A lawyer for Liam Morrison, 13, told the three judges of a 1st U.S.
Circuit Court of Appeals panel in Boston that officials at the Nichols
Middle School in Middleborough violated the U.S. Constitution's First
Amendment by censoring him when he expressed a view opposing its pro-LGBTQ
stances.
The lawyer, David Cortman, said Morrison wore the shirt in seventh grade
to show he disagreed with the school's support of "views that biology
alone does not determine sex," which it expressed via pro-LGBTQ posters
and Pride Month celebrations.
"What the school cannot do, even though they could share their own
views, is decide that only students who agree with those views can
speak, but anyone who disagrees should be silenced," Cortman said.
Yet Cortman, a lawyer with the conservative Christian legal group
Alliance Defending Freedom, said that's what the school did when it told
him to either remove the shirt or leave for the day, which he did.
The same thing happened when a few days later he wore a shirt saying
“There are [censored] genders," Cortman said.
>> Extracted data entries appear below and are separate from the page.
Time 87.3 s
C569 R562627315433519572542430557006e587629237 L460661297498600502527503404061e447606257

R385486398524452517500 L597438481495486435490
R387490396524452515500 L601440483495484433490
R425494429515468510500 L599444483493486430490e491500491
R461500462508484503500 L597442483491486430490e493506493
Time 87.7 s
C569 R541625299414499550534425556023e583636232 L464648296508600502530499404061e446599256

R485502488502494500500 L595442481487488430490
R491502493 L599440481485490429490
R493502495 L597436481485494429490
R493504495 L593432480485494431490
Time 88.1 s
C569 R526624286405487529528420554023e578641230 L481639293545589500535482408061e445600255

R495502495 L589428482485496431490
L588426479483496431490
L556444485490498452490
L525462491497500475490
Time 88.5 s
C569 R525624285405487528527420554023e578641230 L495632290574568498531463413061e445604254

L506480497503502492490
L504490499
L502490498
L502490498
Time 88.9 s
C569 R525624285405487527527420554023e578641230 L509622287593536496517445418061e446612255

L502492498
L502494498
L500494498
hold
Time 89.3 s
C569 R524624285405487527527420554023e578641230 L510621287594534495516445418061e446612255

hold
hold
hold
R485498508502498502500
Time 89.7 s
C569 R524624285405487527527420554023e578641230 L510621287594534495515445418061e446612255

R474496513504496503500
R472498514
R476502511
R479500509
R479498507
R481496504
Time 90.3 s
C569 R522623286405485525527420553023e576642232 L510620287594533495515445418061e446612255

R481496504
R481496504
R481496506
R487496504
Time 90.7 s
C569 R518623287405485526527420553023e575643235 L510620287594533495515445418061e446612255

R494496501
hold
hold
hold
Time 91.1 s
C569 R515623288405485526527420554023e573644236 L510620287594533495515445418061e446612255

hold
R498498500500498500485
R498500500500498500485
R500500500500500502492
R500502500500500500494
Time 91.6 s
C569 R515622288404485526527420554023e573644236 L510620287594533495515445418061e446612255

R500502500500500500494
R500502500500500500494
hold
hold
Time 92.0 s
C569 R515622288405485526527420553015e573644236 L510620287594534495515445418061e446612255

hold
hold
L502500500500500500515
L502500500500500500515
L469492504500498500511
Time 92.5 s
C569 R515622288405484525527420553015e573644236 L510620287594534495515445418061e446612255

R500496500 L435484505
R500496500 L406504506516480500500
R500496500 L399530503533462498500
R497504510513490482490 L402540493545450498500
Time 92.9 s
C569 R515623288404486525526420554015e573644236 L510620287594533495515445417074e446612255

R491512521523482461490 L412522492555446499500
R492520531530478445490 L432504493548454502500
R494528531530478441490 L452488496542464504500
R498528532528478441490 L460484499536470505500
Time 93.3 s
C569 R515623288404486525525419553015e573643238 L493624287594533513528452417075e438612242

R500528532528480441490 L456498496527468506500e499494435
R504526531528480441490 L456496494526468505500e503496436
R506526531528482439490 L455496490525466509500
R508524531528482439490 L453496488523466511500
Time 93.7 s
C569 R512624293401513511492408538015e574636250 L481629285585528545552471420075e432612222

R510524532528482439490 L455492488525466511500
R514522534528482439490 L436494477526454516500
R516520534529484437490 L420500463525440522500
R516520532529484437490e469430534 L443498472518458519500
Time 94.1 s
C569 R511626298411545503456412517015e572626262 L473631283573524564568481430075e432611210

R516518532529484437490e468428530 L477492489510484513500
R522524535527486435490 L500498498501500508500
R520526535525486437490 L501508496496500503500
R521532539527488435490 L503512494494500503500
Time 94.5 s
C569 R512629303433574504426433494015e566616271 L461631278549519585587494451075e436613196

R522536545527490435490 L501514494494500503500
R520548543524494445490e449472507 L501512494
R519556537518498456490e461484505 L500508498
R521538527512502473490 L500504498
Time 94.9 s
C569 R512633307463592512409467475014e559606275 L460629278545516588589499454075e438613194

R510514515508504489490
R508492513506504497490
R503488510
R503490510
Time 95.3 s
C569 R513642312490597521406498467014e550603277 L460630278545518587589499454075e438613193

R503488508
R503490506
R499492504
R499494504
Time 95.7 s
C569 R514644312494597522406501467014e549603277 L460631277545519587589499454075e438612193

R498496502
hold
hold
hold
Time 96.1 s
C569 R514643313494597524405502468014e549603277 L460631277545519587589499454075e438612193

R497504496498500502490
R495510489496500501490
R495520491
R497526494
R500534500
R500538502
He said a lower-court
judge got it wrong when she declined to block the school's shirt ban
last year.
The case is one of a growing number of lawsuits by conservative
litigants challenging school policies aimed at protecting LGBTQ students
from harassment and respecting their pronouns and gender identities.
The judges in Morrison's case, all appointed by Democratic presidents,
questioned why the school's actions were not justified to ensure a safe
educational environment for nonbinary students and deter disruptions the
shirt would prompt.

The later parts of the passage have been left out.